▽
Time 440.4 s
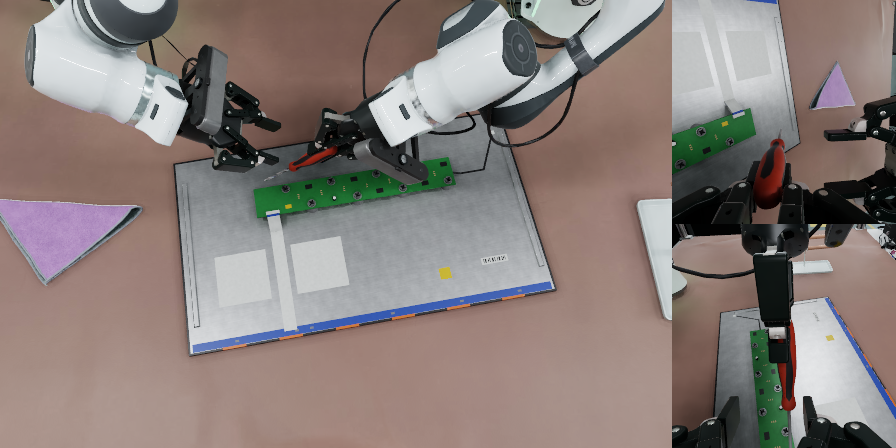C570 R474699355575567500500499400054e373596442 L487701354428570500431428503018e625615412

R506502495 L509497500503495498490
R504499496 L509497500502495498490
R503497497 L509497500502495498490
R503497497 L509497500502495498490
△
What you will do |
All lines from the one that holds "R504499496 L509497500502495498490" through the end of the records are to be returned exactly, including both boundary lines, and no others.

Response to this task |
R504499496 L509497500502495498490
R503497497 L509497500502495498490
R503497497 L509497500502495498490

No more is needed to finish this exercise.